- 3 -

51 4 0
                                    

İzel

"Sevgili öğrenciler, derslerin başlangıcı bazı etkinlikler nedeniyle haftaya alınmıştır. Kahvaltıdan sonra başlayacak olan etkinlikler için hepinizi etkinlik alanına bekliyoruz."Bu iki cümle beynimin içinde yankılanıyor. Masal ise bu sese rağmen hala uyuyor.

Bir insan neden sabah saat 7'de duyuru yapar ki daha kahvaltıya iki saat var. Uyumak istiyorum ama bir kere uyandım daha uyuyamam, en iyisi Masal'ı uyandırmak ama nasıl?
- Masal...Masal! Artık uyanmalısın saat 9'a geliyor kahvaltıya geç kalacağız.
- Ne 9 mu? Ama ben alarmını kurmuştum neyse bekle hemen hazırlanıyorum.
-Tamam dur dur saat daha 7. Hem ne alarmı müdiremizin duyurusu varken alarma ne gerek var.
-Ne duyurusu ya bu saatte?
-Dersler haftaya alınmış bu hafta etkinlikler varmış ve kahvaltıdan sonra başlayacakmış.
-Boşver...
-Hey uyuma!
-Tamam, bekle yüzümü yıkayıp geliyorum.

Masal yüzünü yıkamaya giderken bende kahvaltıya kadar neler yapabileceğimizi düşündüm. Düşündüm ama bir şey bulamadım. İçeriden Masal'ın sesi geldi :
-İzel! Hemen koş, çabuk.
-Geliyorum, ne oldu?
-Gittiler...
-Kim gitti?
-Kim olabilir?
-Ezel ve Çınar.
-Yani başka kim olabilirdi ki.
-Eee beni neden çağırdın?
-Hala anlamadın mı? Hemen hazırlan çıkıyoruz.

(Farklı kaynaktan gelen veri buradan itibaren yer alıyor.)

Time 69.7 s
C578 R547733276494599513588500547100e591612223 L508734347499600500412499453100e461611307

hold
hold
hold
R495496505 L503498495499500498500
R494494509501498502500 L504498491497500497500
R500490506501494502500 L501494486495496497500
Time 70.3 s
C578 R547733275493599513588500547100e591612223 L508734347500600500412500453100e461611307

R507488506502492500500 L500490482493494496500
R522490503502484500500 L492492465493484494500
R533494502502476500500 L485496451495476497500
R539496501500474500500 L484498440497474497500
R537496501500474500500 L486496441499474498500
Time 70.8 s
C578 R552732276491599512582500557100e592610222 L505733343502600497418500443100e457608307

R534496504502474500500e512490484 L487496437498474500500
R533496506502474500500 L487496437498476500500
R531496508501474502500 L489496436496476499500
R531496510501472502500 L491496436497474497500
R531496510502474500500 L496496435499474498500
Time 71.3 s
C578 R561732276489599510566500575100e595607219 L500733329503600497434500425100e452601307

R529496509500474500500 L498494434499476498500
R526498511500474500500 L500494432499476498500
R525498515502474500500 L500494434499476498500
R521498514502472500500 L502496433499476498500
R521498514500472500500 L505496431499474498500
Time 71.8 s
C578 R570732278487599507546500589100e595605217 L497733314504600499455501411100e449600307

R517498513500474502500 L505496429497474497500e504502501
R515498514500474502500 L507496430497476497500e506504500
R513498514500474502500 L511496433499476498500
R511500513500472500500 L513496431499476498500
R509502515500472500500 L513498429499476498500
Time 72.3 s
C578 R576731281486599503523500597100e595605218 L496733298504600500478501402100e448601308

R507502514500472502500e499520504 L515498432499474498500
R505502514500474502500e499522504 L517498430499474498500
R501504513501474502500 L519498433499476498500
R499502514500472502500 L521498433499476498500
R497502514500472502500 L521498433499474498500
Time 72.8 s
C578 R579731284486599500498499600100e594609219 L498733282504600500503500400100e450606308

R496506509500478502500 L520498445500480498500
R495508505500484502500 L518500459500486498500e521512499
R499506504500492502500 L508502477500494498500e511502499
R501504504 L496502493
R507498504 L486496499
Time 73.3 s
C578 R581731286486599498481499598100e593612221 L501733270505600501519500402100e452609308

Masal ile 5-10 dakika içinde hızlıca kulübede çıktık. Ne kadar hızlı çıksak da onlar görünürde yoklardı. Masal hızlı yürümeye ve hatta koşmaya başladı. Ne kadar durması için bağırsam da koşmaya devam etti. Masal koşarken düştü.

Hemen koşmaya başladım. Ama benden önce iki kişi onun yanına geldi. O iki kişi Ezel ile Çınar'dı. Umrumda değil... Şuan Masal dışında hiçbir şey umrumda değil.
-Masal iyi misin? Kötü düştün ama ben sana koşma demiştim neyse iyi misin?
-İyiyim bir şeyim yok sadece taşa takıldım.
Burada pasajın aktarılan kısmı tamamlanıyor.